WR Keenan Allen, CB Chris Harris Jr. resume rivalry

November 27, 2019

DENVER (AP) — Keenan Allen enjoys dissing Chris Harris Jr., who relishes dismissing Keenan Allen.

Their rivalry provides one of the more intriguing plot lines Sunday when the bumbling Los Angeles Chargers (4-7) visit the bungling Denver Broncos (3-8) in a matchup of AFC West also-rans.

Denver’s star cornerback was primarily responsible for checkmating the Chargers’ star wideout last time the teams met in Week 5, when Harris helped hold the league's top receiver at the time to 18 yards on four catches in a 20-13 Broncos victory.

Afterward, Allen voiced his displeasure over his stat line on social media, commenting on an Instagram post of a Chris Harris Jr. fan account: "Now, y'all know damn well that boy can't hold my jockstrap. Stop it."

Allen confirmed those comments in the locker room later that week, suggesting reporters "just watch the tape" for proof.

That tape showed Allen held in check, catching four of the six passes Philip Rivers threw him that day, when the Chargers failed to score an offensive touchdown.

Harris brushed aside Allen's disrespect with a shrug, suggesting he had no idea what Allen was talking about.

"I've locked him up numerous times. I don't even know how many times I've shut him down," Harris said back in October. "There's nothing to really talk about with him. I'm ready for Tyreek Hill."

The episode was raised again this week ahead of the rivals' rematch, and Harris again threw shade on his opponent who belittled the Broncos' last-second 23-22 win in Los Angeles last year by proclaiming, "They suck."

"It's always different when we play the Chargers," Harris said. "It's a rivalry game. Of course, he was talking a lot of mash last game, so everybody is going to be tuning into our matchup. But it's about the team. We've got to go out there and prepare as a team, have a great preparation this week and get ready for Rivers."

Other subplots in the 121st edition of the AFC West rivalry:


Rookie Drew Lock shared snaps with fill-in quarterback Brandon Allen at practice during the week following Allen's poor performance at Buffalo, where he completed 10 passes for 84 yards in a 20-3 loss. Allen replaced Joe Flacco (neck) at the season's midpoint, becoming Denver's sixth starting quarterback since Peyton Manning's retirement in 2016. The Broncos' 134 yards of total offense were the lowest in the NFL in 26 years.
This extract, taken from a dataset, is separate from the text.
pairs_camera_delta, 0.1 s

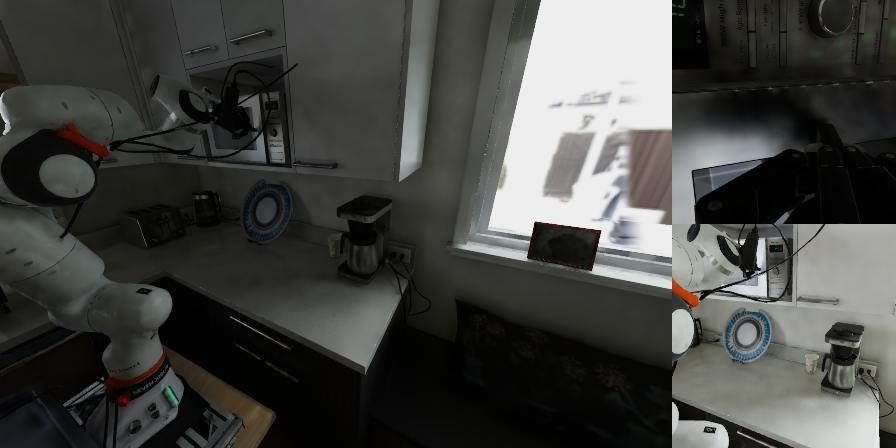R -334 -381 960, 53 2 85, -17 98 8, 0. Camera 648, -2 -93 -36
The Chargers are finally getting things together at safety, where Adrian Phillips has been out since breaking his right forearm during the fourth quarter of a Week 2 loss at Detroit. Derwin James sustained a stress fracture in his right foot during joint practices with the New Orleans Saints on Aug. 15. Despite not having James and Phillips for most of the year, the Chargers are fifth in the league in defense and fourth against the pass.


Rivers has thrown seven interceptions in his last two games, the worst slump of his 16-year career. Rivers had the ball and a chance to avoid defeats in both games, a 26-24 loss at Oakland and a 24-17 loss to the Chiefs in Mexico City. Both times he ended the Chargers' chances with interceptions. Safeties Karl Joseph of the Raiders and Daniel Sorensen of the Chiefs both picked him off in the final half-minute.


Von Miller limped out of Buffalo, but Broncos coach Vic Fangio insisted it was nothing major. Miller appeared to prove that point by frolicking in the frosty weather Tuesday. He was shirtless and in shorts as he walked across the players' parking lot to the weight room despite a storm that dumped more than a foot of snow. Then he flexed into the reflective glass. However, Miller did miss his second Wednesday workout this season.


Broncos inside linebacker Alexander Johnson's debut against the Chargers in Week 5 featured two pass breakups, an interception and eight stops. He now has 61 tackles, including a career-best 15 at Buffalo last week.

"Every week you can see him picking up the scheme better and better and learning his assignment and his job," safety Justin Simmons said. "He's playing fast and physical. ... He causes so much gray area for the quarterback that it makes our job that much easier in the back end."